May 7, 2024 at 01:13PM
Nearly 52,000 vulnerable Tinyproxy instances exposed to CVE-2023-49606, a critical remote code execution flaw. Cisco Talos disclosed the use-after-free vulnerability in December 2023, affecting versions 1.11.1 and 1.10.0. After receiving no response from developers, Cisco reported detailed information and proof-of-concept exploits. On Sunday, Tinyproxy released a fix to prevent exploitation, disputing Cisco’s disclosure method.
It appears that nearly 52,000 internet-exposed Tinyproxy instances are vulnerable to CVE-2023-49606, a critical remote code execution flaw.

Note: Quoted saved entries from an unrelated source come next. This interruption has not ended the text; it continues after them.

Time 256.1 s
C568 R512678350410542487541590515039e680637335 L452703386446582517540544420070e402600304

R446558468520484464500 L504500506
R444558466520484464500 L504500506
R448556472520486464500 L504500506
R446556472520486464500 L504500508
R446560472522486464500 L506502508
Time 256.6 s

The vulnerability was disclosed by Cisco Talos at the beginning of the month, and detailed information about the flaw, including proof-of-concept exploits, was shared. Despite efforts to alert Tinyproxy’s developers, no patch was initially available.
Censys reported that about 57% of the 90,000 internet-exposed Tinyproxy services were vulnerable, with most instances located in the United States, South Korea, China, France, and Germany.

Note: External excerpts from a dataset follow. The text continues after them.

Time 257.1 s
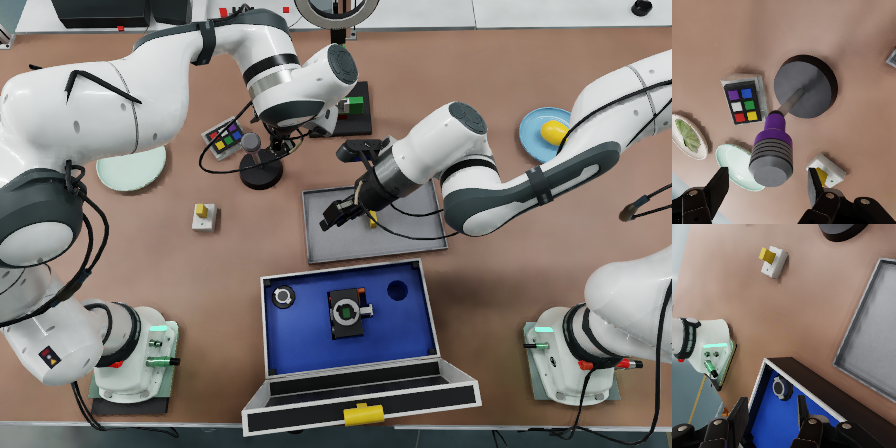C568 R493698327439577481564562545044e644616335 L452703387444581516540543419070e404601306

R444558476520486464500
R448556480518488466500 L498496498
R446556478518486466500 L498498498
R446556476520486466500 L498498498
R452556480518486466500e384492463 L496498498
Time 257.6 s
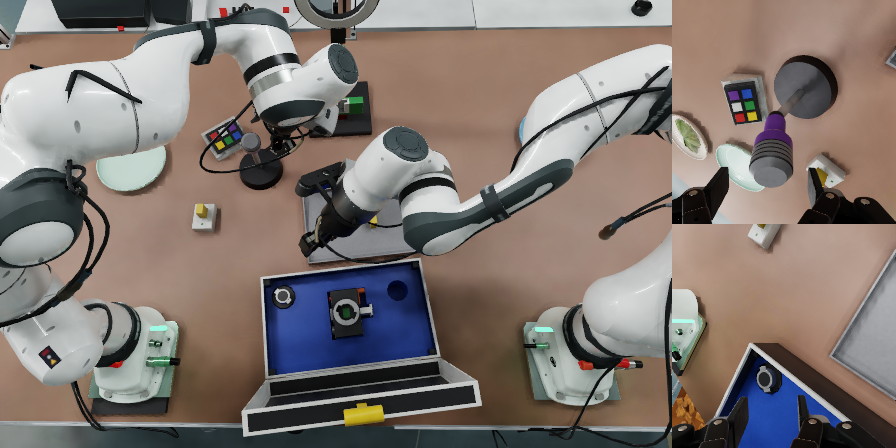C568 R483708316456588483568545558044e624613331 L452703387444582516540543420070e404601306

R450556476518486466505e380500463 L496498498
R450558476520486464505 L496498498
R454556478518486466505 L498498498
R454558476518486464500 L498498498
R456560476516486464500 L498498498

A fix for the vulnerability was released five days after it was disclosed by Cisco, with the Tinyproxy maintainers disputing the proper disclosure of the bug. The security fix is contained in the upcoming version 1.11.2, and urgent users can pull the change from the master branch or manually apply the fix. The developers noted that the vulnerability might not affect all setups, especially those within controlled environments or those using basic authentication with secure passwords.